Managing HP Serviceguard for Linux, Seventh Edition, July 2007

Understanding Serviceguard Software Components
Responses to Failures
Chapter 386
For more information on cluster failover, see the white paper Optimizing
Failover Time in a Serviceguard Environment at
http://www.docs.hp.com->High
Availability->Serviceguard->White Papers.
Responses to Hardware Failures
If a serious system problem occurs, such as a system panic or physical
disruption of the SPU's circuits, Serviceguard recognizes a node failure
and transfers the packages currently running on that node to an
adoptive node elsewhere in the cluster. (System multi-node and
multi-node packages do not fail over.)
The new location for each package is determined by that package's
configuration file, which lists primary and alternate nodes for the
package. Transfer of a package to another node does not transfer the
program counter. Processes in a transferred package will restart from
the beginning. In order for an application to be expeditiously restarted
after a failure, it must be “crash-tolerant”; that is, all processes in the
package must be written so that they can detect such a restart. This is
the same application design required for restart after a normal system
crash.
In the event of a LAN interface failure, bonding provides a backup path
for IP messages.
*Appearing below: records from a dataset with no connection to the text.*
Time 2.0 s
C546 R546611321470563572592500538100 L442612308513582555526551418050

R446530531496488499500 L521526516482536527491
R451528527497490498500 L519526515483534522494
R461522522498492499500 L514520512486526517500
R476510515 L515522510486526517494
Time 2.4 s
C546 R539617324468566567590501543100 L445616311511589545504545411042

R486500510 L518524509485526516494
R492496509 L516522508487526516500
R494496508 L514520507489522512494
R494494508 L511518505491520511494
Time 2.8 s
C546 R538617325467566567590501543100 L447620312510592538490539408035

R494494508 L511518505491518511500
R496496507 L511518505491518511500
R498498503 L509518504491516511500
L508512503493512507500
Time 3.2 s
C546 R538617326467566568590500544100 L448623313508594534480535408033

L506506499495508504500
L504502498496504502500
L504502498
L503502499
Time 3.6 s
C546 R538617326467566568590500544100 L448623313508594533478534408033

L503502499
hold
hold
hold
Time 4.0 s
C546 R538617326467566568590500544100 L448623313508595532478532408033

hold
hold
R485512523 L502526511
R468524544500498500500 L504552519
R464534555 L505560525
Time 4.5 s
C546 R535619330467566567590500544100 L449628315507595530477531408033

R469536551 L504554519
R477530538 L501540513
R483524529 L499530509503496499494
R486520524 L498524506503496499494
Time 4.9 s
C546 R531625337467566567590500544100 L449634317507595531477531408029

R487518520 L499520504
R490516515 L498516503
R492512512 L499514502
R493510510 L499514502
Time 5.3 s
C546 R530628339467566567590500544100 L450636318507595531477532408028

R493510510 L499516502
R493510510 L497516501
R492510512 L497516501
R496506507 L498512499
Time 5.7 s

If a heartbeat LAN interface fails and no redundant
heartbeat is configured, the node fails with a reboot. If a monitored data
LAN interface, the node fails with a reboot only if
node_fail_fast_enabled (described further under “Package
Configuration File Parameters” starting on page 127) is set to yes for the
package.
Disk monitoring provides additional protection. You can configure
packages to be dependent on the health of disks, so that when a disk
monitor reports a problem, the package can fail over to another node. See
“Creating a Disk Monitor Configuration” on page 228.
Serviceguard does not respond directly to power failures, although a loss
of power to an individual cluster component may appear to Serviceguard
like the failure of that component, and will result in the appropriate
switching behavior. Power protection is provided by HP-supported
uninterruptible power supplies (UPS).